Эдвард, со своей стороны, держал данное ей слово. В их доме на Гроувенор-Сквер он почти не бывал, когда же на одном из балов он пригласил ее на тур вальса, а она ему отказала, он смиренно кивнул и больше уже не повторял попыток. И хотя, в самых разных залах и гостиных, им приходилось сталкиваться довольно часто, однако за все это время они ни разу не оставались одни даже в минутной беседе. Глядеть на Эдварда Джулия позволяла себе лишь изредка, и то украдкой, потому что всякий раз при этом внутри ее словно срабатывала секретная пружина, и она начинала тосковать о несбыточном. Теперь она уже не скрывала от себя, что сердце ее навек отдано Эдварду. Она знала, что будет любить его всегда, но надеялась, что сумеет все же держать себя в известных рамках и не даст своей любви разрушить ее жизнь с сэром Перраном.
20
В начале апреля Джулия вместе с сестрами сидела в просторной Малиновой гостиной на втором этаже дома на Гроувенор-сквер. Комната, в полном соответствии со своим названием, была выдержана в малиновых и красных тонах, с вкраплениями черного лака и позолоты. На всех четырех окнах висели малиновые бархатные портьеры, перевязанные по бокам золотым шнуром с кистями на концах. Стены, диван и несколько черных лаковых стульев были обтянуты алым камчатным шелком. В углу стояли арфа и фортепиано, готовые зазвучать в любую минуту.
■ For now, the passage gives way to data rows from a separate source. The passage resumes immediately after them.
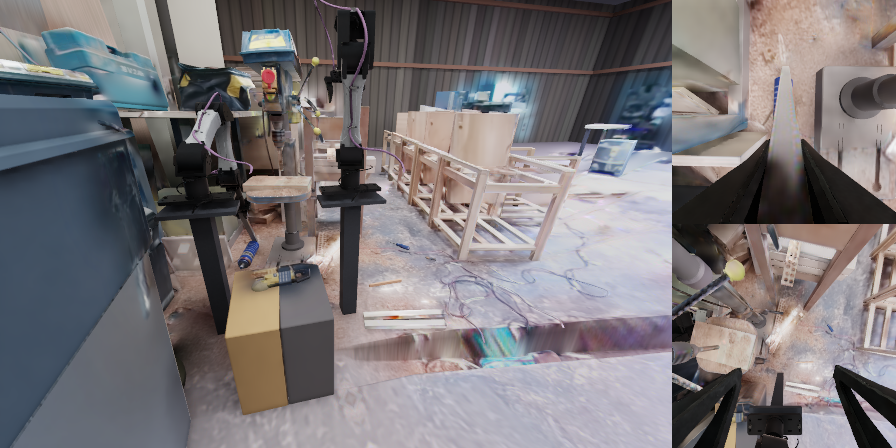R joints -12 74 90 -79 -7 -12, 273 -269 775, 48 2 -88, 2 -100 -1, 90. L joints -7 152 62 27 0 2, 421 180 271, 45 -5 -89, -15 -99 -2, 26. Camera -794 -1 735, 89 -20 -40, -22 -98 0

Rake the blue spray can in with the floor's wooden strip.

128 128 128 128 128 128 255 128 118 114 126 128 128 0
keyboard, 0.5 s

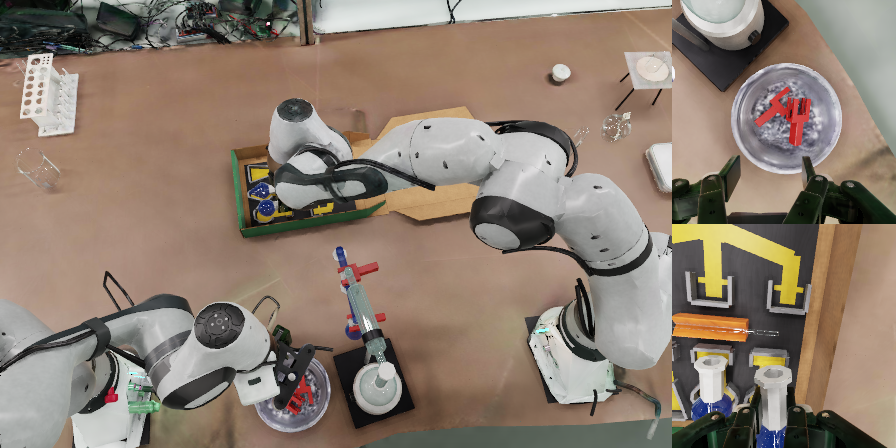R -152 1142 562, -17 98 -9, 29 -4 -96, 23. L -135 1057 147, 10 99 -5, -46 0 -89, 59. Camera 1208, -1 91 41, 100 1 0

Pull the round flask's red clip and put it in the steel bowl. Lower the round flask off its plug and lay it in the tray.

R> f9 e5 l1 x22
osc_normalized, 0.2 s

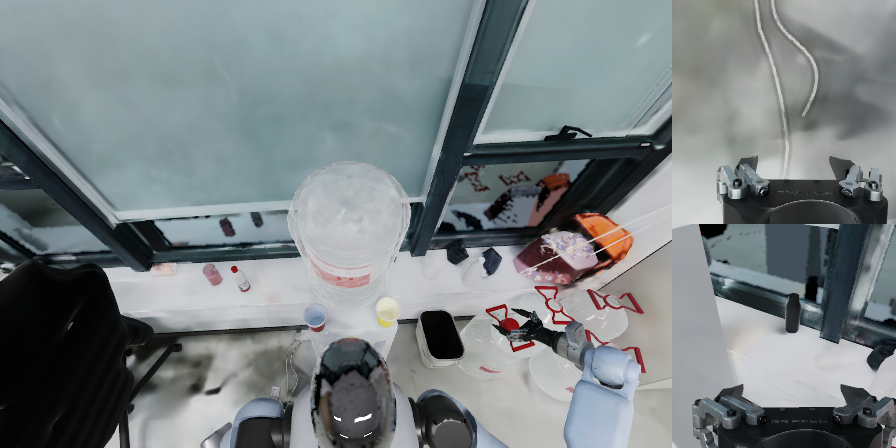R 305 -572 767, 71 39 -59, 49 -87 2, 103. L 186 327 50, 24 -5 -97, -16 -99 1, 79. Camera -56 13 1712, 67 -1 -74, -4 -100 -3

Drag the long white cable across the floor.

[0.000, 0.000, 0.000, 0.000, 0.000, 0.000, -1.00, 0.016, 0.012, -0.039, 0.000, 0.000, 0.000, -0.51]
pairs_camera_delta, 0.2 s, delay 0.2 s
Каролина с Аннабеллой оживленно обсуждали фасон новой шляпки. Они уже договорились о том, что переднее поле должно быть украшено цветами рододендрона и искусственными вишенками и спорили теперь о размерах этого поля. Аннабелла настаивала на том, что оно должно быть больше обыкновенного, Каролина же, сторонница умеренности в нарядах, предлагала сделать его небольшим и менее изогнутым по форме. Две головки, темноволосая и золотая, склонились над эскизом Аннабеллы.
Джулия, с интересом слушавшая их спор, хотела уже спросить, какие ленты будут на шляпке и что по этому поводу говорит Габриела, но в этот самый момент появился Григсон и доложил о приезде леди Тревонанс, леди Каупер и лорда Питера.
Когда в дверях замаячило лицо лорда Питера, сердце Джулии невольно замерло в груди. Она не видела его с прошлого июня. По приезде в Лондон она узнала, что он гостит у каких-то своих линкольнширских приятелей, и втайне порадовалась тому, что ее появление в высшем обществе произойдет без него. И вот оказывается, что он здесь, а она даже не знала об этом.
Леди Тревонанс выглядела, как всегда, бодрой и оживленной. Джулия сначала приветствовала свою покровительницу и леди Каупер, когда же ее сестры пригласили дам к удобным креслам у камина, она обернулась и протянула руку лорду Питеру.